With characteristic perversity, six years later, in the midst of one of those periodic crushes Britain has on ‘youth culture’, he hit on the idea of a magazine devoted to its opposite.

What to call it? Ian Hislop, his successor at Private Eye, suggested The Old Bore, but instead Richard opted for The Oldie. At the time, he was just 54.

‘This old-man thing, he’s been putting that on for years,’ noted his old schoolfriend Willie Rushton – who, as it happens, had long employed much the same act, to great comic effect.

Friends and enemies alike predicted a flop. ‘The Oldie is a joke. It will go down with all hands,’ predicted Peter McKay, who went on to become editor of Punch, before it went down with all hands. The Guardian predicted that The Oldie ‘will prove that this satirist of a certain age, this doyen of the dinosaur hacks, this gerontosaurus rex, is committed only to the cares of his class, sex and generation’.

Julie Burchill greeted the first issue by sending a letter to its editor: ‘Congratulations on producing the most pathetic magazine ever published.’

Ever perverse, Ingrams welcomed such vituperation. ‘It was this letter from Julie Burchill that persuaded me that we might have a future. It was such a magnificent tribute from exactly the right sort of icon of modern Britain that I took some convincing it wasn’t a hoax.’

It turned out that his critics were barking up the wrong tree. From the start, The Oldie was much broader than the song sheet to old-bufferdom its rather narrow title suggested. Its contributors were many and various – Germaine Greer, Beryl Bainbridge, Richard Mabey, Auberon Waugh, Ruth Rendell, Lucinda Lambton, William Trevor, Jennifer Paterson – and Ingrams encouraged them to venture away from the beaten track. For instance, Patricia Highsmith, best known for her dark tales of murder and recrimination, contributed charming pen-drawings of Venice.

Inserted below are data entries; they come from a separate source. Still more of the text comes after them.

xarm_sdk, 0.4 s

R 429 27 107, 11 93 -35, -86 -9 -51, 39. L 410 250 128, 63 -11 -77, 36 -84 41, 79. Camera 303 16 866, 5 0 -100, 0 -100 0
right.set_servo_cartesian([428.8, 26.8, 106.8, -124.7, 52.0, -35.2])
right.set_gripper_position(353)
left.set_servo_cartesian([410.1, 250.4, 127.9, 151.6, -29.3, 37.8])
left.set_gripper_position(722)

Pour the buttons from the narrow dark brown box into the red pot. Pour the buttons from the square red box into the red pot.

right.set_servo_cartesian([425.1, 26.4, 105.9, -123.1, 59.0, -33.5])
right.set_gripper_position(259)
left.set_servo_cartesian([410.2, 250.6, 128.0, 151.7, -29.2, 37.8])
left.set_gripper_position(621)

In its readiness to incorporate the past, The Oldie made the fixation of other newspapers and magazines on the here and now seem peculiarly limited.

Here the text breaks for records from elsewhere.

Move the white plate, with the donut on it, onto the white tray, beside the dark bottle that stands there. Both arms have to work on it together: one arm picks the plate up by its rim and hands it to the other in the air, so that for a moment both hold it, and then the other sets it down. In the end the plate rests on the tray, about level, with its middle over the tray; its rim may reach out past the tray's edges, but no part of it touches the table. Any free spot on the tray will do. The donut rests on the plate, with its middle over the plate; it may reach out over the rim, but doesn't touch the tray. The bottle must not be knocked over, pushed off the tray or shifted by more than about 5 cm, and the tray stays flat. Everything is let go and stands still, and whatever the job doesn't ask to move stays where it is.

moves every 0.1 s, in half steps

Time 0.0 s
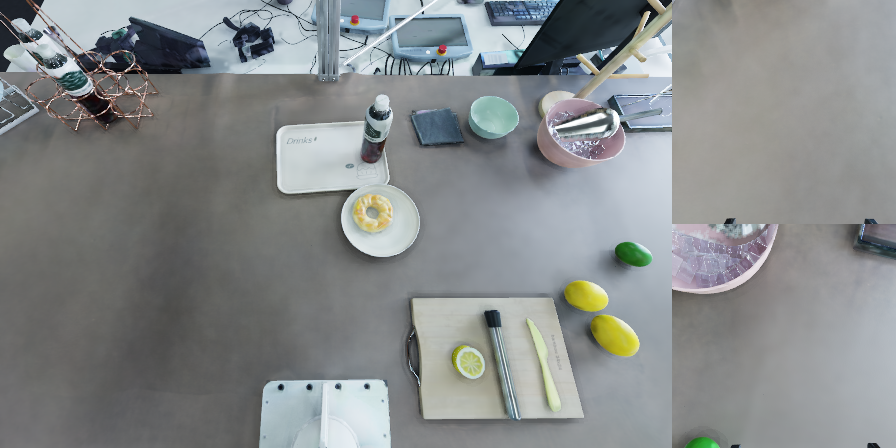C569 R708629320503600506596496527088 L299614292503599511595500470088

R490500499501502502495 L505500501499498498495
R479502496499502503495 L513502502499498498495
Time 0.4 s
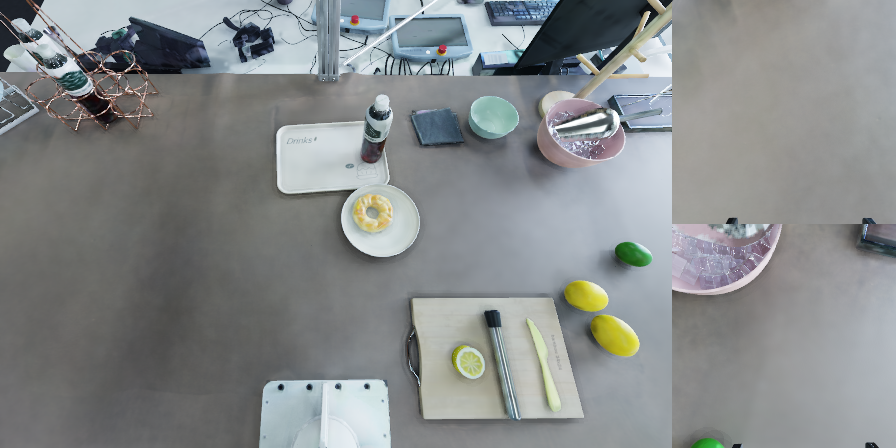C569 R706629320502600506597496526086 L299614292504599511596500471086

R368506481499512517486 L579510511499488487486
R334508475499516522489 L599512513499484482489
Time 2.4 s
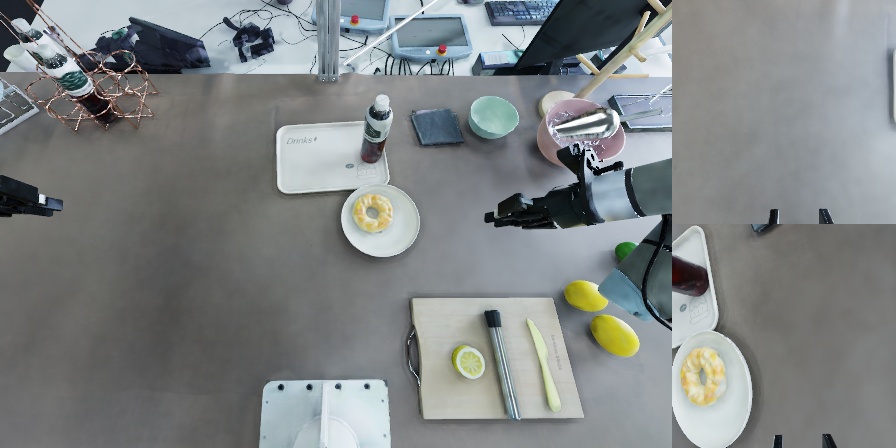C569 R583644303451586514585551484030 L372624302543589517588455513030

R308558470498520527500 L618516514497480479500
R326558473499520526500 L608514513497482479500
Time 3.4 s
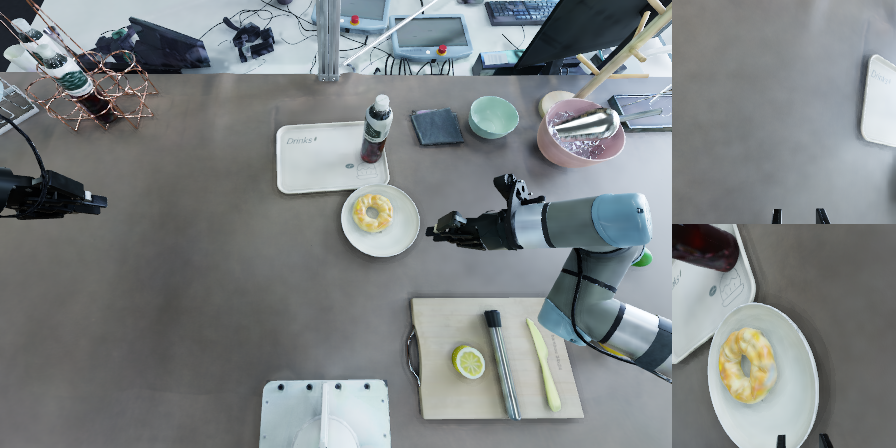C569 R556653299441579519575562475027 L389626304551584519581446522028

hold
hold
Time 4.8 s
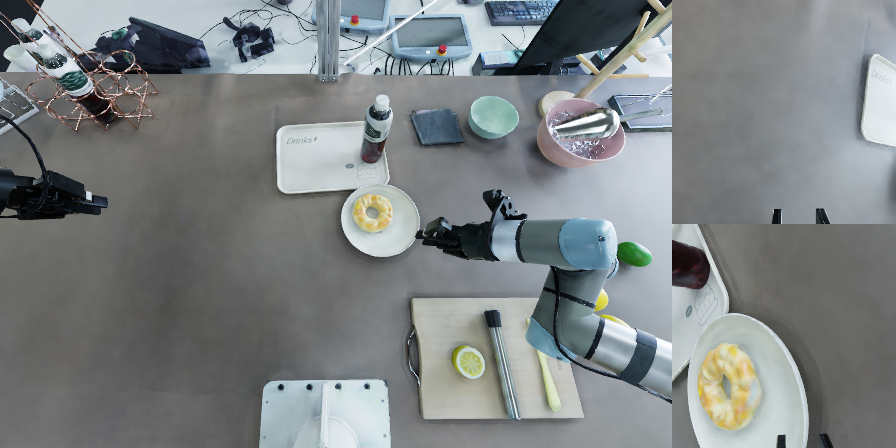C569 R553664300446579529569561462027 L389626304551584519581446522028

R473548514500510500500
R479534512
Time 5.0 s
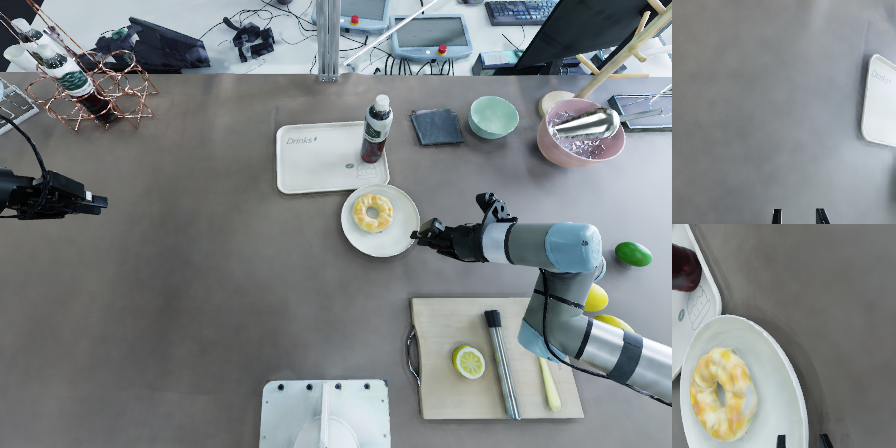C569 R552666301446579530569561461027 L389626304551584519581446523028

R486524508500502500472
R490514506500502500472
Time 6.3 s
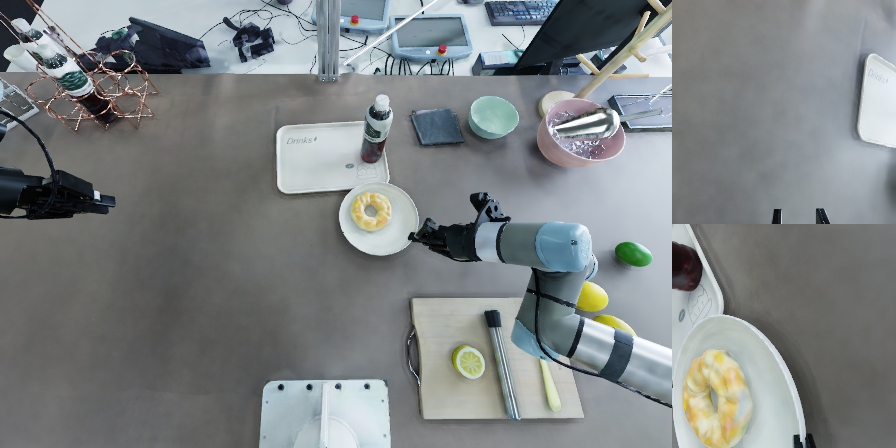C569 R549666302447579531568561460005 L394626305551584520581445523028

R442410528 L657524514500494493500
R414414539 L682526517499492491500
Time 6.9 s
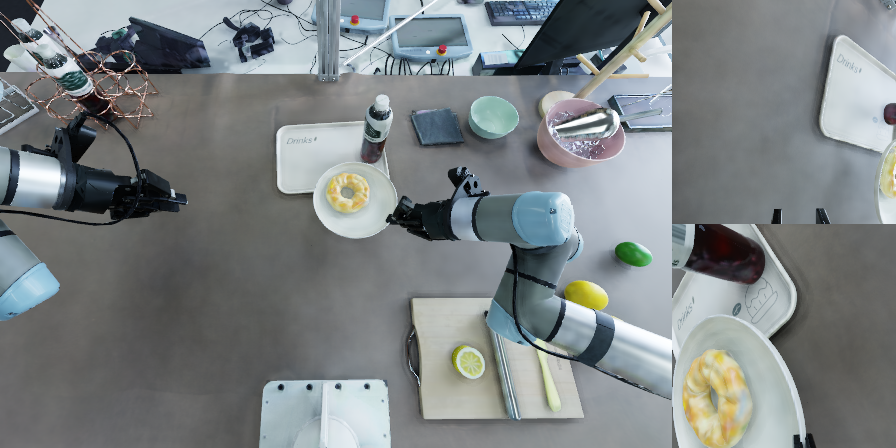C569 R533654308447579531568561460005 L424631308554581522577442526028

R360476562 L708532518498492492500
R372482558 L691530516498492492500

Its wonderful range was best caught by my favourite feature, I Once Met, in which random correspondents recalled chance meetings with the famous and infamous. An elderly reader remembered being attacked in an air-raid shelter by a policeman during the war, and narrowly escaping with her life. At the time, no one had believed her but, ten years later, when John Christie was put on trial for the murders at Rillington Place, she realised with a start that this was her assailant.

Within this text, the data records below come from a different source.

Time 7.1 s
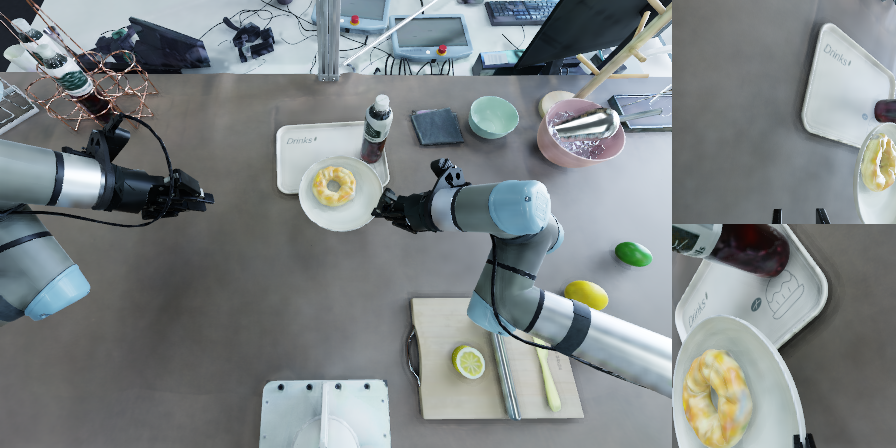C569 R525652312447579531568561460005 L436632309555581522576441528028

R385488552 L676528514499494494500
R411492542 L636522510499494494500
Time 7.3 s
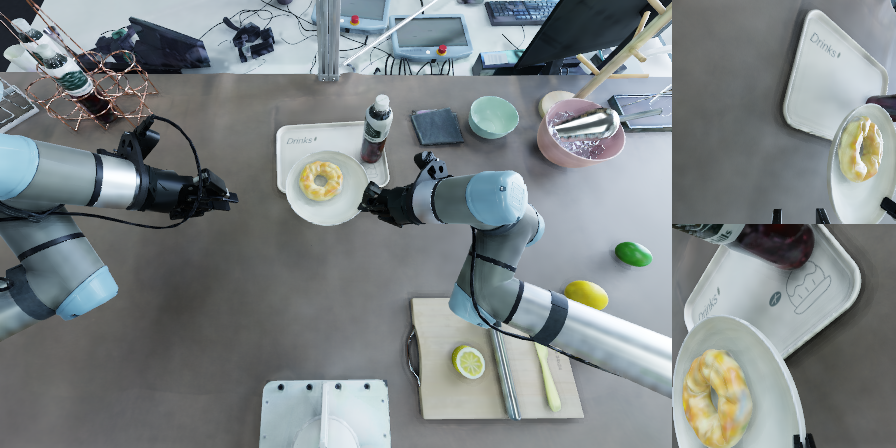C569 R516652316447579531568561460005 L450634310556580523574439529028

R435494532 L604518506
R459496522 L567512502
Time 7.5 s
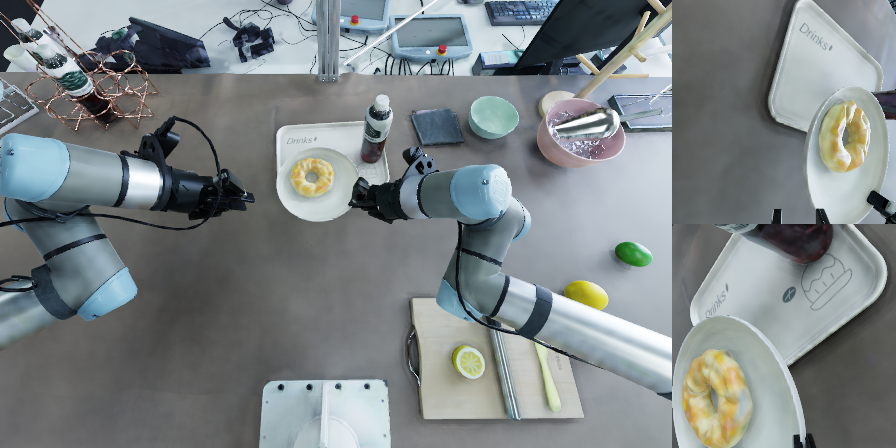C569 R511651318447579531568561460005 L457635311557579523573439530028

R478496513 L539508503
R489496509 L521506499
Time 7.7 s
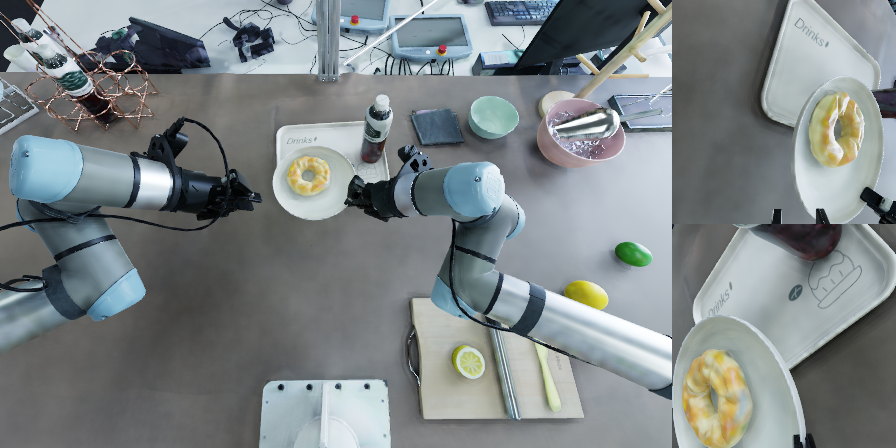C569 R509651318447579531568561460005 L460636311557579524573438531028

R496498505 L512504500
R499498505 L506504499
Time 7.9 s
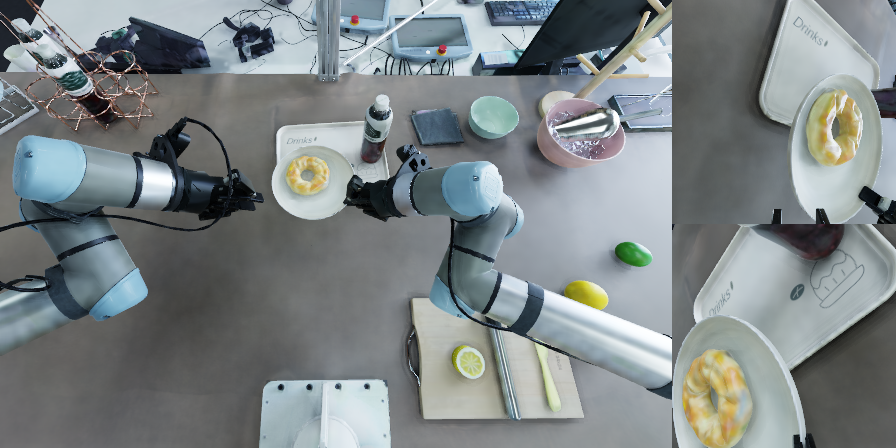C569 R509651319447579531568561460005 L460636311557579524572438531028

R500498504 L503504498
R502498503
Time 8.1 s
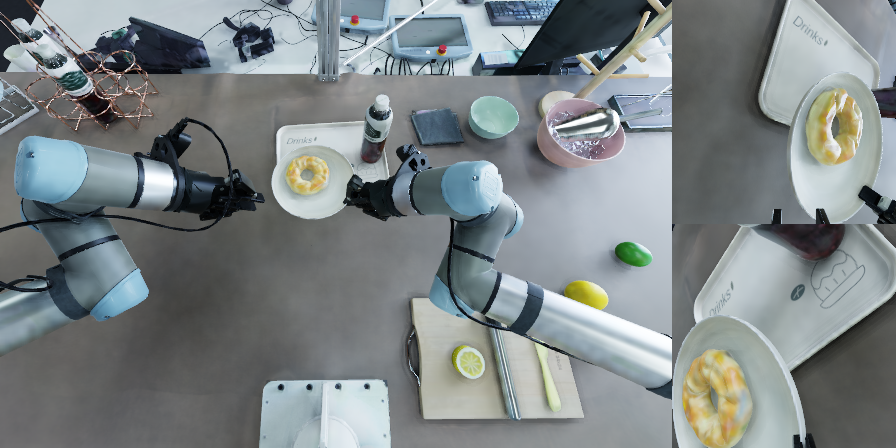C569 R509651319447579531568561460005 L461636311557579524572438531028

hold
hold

A TV producer remembered dealing with Evelyn Waugh before the BBC recording of Face to Face with John Freeman. ‘The name is Waugh – not Wuff!’ he barked. ‘But I called you Mr Waugh,’ Freeman protested. ‘No, no, I distinctly heard you say “Wuff”.’

And, as if to prove Claud Cockburn’s instincts right, one correspondent recalled an encounter with Albert Schweitzer that had turned unexpectedly sour. As a student at Oxford in 1932, the young Joseph Connolly – later to become known as master of the dummy keyboard – had been asked to assist the great humanitarian in an organ recital at New College. Connolly was in charge of pulling out the stops on the left, and Madame Schweitzer the stops on the right. Alas, Madame Schweitzer pulled a stop out at the wrong time.

‘Dr Schweitzer cut short his playing and, in a loud voice, thundered abuse at his poor, weeping wife and ordered her out of the organ loft.’